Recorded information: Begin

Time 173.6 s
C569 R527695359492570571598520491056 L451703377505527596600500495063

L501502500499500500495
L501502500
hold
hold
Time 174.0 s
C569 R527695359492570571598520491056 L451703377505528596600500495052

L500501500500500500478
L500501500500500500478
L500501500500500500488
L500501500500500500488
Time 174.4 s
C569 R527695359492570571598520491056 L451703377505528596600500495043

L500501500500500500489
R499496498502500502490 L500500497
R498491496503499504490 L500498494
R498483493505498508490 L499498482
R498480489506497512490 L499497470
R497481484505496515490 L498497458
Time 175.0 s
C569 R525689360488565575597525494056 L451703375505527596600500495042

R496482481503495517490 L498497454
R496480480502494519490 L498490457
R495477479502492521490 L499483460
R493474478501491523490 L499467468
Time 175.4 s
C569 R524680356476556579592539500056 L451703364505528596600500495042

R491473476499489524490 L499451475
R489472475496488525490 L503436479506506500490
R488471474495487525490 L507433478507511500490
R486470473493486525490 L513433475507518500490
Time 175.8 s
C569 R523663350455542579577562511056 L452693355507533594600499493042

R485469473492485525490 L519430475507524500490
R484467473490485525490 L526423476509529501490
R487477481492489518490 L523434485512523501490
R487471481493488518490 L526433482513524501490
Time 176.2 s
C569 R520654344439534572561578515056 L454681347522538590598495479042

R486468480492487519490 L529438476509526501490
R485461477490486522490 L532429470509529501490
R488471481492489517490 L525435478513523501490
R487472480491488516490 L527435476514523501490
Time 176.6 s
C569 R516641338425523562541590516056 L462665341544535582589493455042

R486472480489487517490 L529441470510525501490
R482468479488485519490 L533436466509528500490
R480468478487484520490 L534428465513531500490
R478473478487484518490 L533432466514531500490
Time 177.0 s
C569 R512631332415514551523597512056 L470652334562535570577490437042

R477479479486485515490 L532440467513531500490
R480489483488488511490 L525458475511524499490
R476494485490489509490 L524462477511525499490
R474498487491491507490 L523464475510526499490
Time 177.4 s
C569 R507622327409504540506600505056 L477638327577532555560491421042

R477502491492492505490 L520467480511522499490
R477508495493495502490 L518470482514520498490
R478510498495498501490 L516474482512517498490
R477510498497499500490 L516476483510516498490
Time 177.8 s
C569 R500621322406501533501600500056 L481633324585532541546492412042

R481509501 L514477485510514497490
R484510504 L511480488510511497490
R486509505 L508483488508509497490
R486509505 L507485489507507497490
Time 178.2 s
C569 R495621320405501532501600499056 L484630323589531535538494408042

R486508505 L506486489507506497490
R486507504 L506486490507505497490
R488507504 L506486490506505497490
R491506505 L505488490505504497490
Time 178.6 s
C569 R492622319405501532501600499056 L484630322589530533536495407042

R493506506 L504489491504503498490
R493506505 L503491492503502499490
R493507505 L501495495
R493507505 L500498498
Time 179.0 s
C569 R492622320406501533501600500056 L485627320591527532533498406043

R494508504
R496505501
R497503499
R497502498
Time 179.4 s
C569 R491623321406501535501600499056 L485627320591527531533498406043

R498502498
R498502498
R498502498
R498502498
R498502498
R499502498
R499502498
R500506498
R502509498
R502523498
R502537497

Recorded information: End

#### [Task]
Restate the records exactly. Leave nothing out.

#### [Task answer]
Time 173.6 s
C569 R527695359492570571598520491056 L451703377505527596600500495063

L501502500499500500495
L501502500
hold
hold
Time 174.0 s
C569 R527695359492570571598520491056 L451703377505528596600500495052

L500501500500500500478
L500501500500500500478
L500501500500500500488
L500501500500500500488
Time 174.4 s
C569 R527695359492570571598520491056 L451703377505528596600500495043

L500501500500500500489
R499496498502500502490 L500500497
R498491496503499504490 L500498494
R498483493505498508490 L499498482
R498480489506497512490 L499497470
R497481484505496515490 L498497458
Time 175.0 s
C569 R525689360488565575597525494056 L451703375505527596600500495042

R496482481503495517490 L498497454
R496480480502494519490 L498490457
R495477479502492521490 L499483460
R493474478501491523490 L499467468
Time 175.4 s
C569 R524680356476556579592539500056 L451703364505528596600500495042

R491473476499489524490 L499451475
R489472475496488525490 L503436479506506500490
R488471474495487525490 L507433478507511500490
R486470473493486525490 L513433475507518500490
Time 175.8 s
C569 R523663350455542579577562511056 L452693355507533594600499493042

R485469473492485525490 L519430475507524500490
R484467473490485525490 L526423476509529501490
R487477481492489518490 L523434485512523501490
R487471481493488518490 L526433482513524501490
Time 176.2 s
C569 R520654344439534572561578515056 L454681347522538590598495479042

R486468480492487519490 L529438476509526501490
R485461477490486522490 L532429470509529501490
R488471481492489517490 L525435478513523501490
R487472480491488516490 L527435476514523501490
Time 176.6 s
C569 R516641338425523562541590516056 L462665341544535582589493455042

R486472480489487517490 L529441470510525501490
R482468479488485519490 L533436466509528500490
R480468478487484520490 L534428465513531500490
R478473478487484518490 L533432466514531500490
Time 177.0 s
C569 R512631332415514551523597512056 L470652334562535570577490437042

R477479479486485515490 L532440467513531500490
R480489483488488511490 L525458475511524499490
R476494485490489509490 L524462477511525499490
R474498487491491507490 L523464475510526499490
Time 177.4 s
C569 R507622327409504540506600505056 L477638327577532555560491421042

R477502491492492505490 L520467480511522499490
R477508495493495502490 L518470482514520498490
R478510498495498501490 L516474482512517498490
R477510498497499500490 L516476483510516498490
Time 177.8 s
C569 R500621322406501533501600500056 L481633324585532541546492412042

R481509501 L514477485510514497490
R484510504 L511480488510511497490
R486509505 L508483488508509497490
R486509505 L507485489507507497490
Time 178.2 s
C569 R495621320405501532501600499056 L484630323589531535538494408042

R486508505 L506486489507506497490
R486507504 L506486490507505497490
R488507504 L506486490506505497490
R491506505 L505488490505504497490
Time 178.6 s
C569 R492622319405501532501600499056 L484630322589530533536495407042

R493506506 L504489491504503498490
R493506505 L503491492503502499490
R493507505 L501495495
R493507505 L500498498
Time 179.0 s
C569 R492622320406501533501600500056 L485627320591527532533498406043

R494508504
R496505501
R497503499
R497502498
Time 179.4 s
C569 R491623321406501535501600499056 L485627320591527531533498406043

R498502498
R498502498
R498502498
R498502498
R498502498
R499502498
R499502498
R500506498
R502509498
R502523498
R502537497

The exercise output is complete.